School of Information and Electronics, Beijing Institute of Technology, Beijing 100081, China.
Cytometry A. 2018 Jun;93(6):628-638. doi: 10.1002/cyto.a.23490. Epub 2018 May 15.
Cell morphology is often used as a proxy measurement of cell status to understand cell physiology. Hence, interpretation of cell dynamic morphology is a meaningful task in biomedical research. Inspired by the recent success of deep learning, we here explore the application of convolutional neural networks (CNNs) to cell dynamic morphology classification. An innovative strategy for the implementation of CNNs is introduced in this study. Mouse lymphocytes were collected to observe the dynamic morphology, and two datasets were thus set up to investigate the performances of CNNs. Considering the installation of deep learning, the classification problem was simplified from video data to image data, and was then solved by CNNs in a self-taught manner with the generated image data. CNNs were separately performed in three installation scenarios and compared with existing methods. Experimental results demonstrated the potential of CNNs in cell dynamic morphology classification, and validated the effectiveness of the proposed strategy. CNNs were successfully applied to the classification problem, and outperformed the existing methods in the classification accuracy. For the installation of CNNs, transfer learning was proved to be a promising scheme. © 2018 International Society for Advancement of Cytometry.

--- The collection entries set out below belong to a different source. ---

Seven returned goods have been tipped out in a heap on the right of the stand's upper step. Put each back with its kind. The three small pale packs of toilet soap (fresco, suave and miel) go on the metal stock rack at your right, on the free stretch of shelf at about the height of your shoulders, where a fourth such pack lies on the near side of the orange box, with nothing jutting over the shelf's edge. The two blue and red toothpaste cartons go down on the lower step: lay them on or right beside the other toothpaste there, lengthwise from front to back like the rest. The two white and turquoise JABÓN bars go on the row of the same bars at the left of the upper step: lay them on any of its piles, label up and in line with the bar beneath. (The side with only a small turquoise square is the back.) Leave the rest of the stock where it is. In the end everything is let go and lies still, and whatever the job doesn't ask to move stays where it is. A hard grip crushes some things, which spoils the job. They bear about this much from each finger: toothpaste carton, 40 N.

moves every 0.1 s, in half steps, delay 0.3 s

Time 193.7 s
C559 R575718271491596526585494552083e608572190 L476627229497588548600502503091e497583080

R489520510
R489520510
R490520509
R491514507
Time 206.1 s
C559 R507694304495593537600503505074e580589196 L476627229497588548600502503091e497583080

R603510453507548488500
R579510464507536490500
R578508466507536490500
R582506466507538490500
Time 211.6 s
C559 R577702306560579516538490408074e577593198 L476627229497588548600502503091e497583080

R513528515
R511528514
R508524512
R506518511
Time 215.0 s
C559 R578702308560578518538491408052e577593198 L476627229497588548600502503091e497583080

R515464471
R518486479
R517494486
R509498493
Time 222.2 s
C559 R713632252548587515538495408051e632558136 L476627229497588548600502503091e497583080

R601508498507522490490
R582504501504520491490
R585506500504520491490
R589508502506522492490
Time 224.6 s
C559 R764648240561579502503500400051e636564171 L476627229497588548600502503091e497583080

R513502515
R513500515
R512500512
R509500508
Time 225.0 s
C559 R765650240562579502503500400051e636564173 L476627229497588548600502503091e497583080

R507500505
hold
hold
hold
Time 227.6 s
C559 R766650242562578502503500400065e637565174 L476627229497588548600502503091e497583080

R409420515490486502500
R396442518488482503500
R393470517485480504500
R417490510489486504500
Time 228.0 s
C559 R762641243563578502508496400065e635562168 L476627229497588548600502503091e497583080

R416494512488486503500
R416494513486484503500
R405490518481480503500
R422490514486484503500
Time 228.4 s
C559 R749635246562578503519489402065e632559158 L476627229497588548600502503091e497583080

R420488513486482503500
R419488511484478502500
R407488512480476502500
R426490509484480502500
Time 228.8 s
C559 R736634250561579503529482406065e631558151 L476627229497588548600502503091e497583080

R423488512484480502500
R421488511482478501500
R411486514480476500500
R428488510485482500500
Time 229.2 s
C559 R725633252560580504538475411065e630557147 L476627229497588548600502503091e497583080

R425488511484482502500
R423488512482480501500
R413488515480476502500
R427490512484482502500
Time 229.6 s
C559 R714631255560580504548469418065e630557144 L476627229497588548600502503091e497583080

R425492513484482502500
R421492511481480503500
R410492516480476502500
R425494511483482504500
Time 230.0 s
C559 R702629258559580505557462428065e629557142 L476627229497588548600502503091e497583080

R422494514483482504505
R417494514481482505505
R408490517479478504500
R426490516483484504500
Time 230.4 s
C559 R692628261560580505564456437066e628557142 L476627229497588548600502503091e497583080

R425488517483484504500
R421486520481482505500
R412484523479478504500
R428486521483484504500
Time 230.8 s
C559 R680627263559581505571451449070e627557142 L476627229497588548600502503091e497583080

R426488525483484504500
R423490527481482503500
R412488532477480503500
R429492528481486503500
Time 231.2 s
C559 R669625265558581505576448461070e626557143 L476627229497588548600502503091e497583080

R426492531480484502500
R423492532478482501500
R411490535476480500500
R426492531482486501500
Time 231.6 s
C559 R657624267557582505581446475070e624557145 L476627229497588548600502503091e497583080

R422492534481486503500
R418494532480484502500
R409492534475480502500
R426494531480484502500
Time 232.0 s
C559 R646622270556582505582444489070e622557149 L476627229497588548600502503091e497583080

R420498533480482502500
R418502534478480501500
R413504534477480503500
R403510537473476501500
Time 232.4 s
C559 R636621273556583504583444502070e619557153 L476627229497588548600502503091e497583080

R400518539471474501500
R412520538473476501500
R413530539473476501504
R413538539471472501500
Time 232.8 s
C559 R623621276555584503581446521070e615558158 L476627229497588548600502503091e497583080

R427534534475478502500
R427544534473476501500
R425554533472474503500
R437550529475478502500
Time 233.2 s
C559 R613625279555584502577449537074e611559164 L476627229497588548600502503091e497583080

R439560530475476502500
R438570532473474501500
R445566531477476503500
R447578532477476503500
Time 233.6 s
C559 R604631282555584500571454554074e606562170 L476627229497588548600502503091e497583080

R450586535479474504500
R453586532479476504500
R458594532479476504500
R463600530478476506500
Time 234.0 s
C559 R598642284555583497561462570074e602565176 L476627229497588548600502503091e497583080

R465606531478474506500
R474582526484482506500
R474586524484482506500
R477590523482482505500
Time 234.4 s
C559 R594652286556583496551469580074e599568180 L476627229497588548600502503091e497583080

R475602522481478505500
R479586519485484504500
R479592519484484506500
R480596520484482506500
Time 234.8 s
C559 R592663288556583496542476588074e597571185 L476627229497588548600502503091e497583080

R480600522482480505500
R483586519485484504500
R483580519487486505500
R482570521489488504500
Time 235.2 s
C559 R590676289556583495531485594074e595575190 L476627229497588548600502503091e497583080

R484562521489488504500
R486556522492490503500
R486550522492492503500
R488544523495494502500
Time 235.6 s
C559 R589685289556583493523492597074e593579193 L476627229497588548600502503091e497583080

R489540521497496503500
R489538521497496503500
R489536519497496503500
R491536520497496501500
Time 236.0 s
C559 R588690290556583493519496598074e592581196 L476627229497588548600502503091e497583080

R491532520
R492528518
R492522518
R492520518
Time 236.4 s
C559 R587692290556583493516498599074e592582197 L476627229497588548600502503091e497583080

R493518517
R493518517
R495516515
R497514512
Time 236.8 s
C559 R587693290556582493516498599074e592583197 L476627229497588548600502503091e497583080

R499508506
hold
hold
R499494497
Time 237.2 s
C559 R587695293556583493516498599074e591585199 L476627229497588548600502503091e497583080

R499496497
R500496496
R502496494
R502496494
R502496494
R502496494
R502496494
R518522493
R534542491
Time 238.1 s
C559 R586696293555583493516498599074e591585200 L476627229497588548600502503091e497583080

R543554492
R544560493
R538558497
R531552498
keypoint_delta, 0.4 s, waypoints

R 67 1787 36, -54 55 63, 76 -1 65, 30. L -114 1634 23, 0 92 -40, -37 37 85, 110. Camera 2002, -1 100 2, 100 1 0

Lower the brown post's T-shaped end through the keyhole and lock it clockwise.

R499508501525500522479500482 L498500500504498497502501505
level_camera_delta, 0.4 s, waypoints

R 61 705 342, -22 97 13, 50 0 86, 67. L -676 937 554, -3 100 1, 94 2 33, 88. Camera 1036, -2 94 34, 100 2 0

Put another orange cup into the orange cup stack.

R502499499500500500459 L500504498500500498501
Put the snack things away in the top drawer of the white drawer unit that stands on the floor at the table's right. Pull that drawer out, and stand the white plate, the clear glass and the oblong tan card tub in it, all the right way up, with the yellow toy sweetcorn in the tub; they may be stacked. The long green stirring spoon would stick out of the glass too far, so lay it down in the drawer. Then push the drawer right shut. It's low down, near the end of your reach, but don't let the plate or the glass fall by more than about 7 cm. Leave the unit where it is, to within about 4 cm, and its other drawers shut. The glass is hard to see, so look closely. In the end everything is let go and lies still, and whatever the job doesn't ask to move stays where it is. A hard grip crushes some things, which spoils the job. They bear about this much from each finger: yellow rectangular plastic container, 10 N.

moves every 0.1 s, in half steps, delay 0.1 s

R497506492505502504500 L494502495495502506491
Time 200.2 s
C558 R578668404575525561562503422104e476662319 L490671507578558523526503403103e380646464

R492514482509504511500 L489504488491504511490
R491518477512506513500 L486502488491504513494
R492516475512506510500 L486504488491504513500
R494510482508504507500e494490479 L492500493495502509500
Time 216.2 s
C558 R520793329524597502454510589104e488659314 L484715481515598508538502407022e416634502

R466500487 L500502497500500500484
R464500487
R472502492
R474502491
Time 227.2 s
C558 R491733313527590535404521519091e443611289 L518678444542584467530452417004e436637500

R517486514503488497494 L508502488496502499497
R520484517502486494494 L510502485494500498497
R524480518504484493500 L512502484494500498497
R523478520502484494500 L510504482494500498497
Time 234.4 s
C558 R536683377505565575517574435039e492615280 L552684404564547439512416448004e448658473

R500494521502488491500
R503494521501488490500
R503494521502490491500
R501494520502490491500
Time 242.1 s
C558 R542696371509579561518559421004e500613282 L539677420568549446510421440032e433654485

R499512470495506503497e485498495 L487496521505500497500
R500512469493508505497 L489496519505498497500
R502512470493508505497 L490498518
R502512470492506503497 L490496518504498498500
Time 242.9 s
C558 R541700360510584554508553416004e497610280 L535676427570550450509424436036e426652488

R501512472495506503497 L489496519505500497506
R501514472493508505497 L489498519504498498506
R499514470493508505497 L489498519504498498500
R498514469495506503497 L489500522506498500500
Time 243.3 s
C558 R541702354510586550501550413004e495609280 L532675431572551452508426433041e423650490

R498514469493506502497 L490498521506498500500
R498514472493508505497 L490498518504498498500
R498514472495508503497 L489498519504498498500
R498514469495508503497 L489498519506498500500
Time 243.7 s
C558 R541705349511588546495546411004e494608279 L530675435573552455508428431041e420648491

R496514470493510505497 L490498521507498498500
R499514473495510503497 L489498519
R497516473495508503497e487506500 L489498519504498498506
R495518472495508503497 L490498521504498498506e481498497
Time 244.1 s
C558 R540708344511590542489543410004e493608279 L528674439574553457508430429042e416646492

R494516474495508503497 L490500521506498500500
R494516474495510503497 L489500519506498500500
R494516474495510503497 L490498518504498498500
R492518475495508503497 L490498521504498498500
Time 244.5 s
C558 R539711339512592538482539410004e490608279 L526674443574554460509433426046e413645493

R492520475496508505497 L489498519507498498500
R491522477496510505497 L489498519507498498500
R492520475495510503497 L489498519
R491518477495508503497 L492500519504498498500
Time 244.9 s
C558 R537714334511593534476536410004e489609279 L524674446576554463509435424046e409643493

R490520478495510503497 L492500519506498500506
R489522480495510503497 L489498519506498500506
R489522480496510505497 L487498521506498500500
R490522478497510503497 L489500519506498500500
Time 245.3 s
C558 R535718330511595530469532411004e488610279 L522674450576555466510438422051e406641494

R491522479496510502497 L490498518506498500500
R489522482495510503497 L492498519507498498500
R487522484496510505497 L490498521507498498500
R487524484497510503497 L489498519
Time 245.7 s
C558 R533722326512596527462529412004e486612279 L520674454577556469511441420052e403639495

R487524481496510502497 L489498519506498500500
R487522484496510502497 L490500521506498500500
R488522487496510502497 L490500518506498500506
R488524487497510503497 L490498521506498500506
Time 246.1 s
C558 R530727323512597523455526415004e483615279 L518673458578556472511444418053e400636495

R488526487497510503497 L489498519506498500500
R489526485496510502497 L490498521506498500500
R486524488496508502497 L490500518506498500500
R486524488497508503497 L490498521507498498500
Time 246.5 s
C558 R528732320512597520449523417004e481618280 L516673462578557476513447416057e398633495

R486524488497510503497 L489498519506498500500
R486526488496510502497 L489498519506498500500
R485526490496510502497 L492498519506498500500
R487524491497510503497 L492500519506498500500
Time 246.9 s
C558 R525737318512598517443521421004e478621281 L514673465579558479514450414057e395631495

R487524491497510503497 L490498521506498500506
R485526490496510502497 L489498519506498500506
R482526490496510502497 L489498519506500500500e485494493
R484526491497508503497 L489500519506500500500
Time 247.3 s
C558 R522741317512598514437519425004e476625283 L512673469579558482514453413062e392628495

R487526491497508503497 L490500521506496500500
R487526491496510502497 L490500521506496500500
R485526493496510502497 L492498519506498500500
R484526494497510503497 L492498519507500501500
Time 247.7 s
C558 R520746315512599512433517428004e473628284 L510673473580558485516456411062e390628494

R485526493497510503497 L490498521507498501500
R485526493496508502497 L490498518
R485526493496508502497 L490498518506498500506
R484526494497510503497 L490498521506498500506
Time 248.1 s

细胞形态通常被用作细胞状态的代理测量指标,以了解细胞生理学。因此,细胞动态形态的解释是生物医学研究中的一项有意义的任务。受深度学习最近成功的启发,我们在这里探索卷积神经网络(CNN)在细胞动态形态分类中的应用。本研究提出了一种实现 CNN 的创新策略。收集了小鼠淋巴细胞以观察动态形态,因此建立了两个数据集来研究 CNN 的性能。考虑到深度学习的安装,分类问题从视频数据简化为图像数据,然后通过生成的图像数据,由 CNN 以自学的方式解决。分别在三个安装场景中执行 CNN,并与现有方法进行比较。实验结果表明 CNN 在细胞动态形态分类中的潜力,并验证了所提出策略的有效性。CNN 成功应用于分类问题,在分类准确性方面优于现有方法。对于 CNN 的安装,迁移学习被证明是一种很有前途的方案。© 2018 国际细胞分析学会。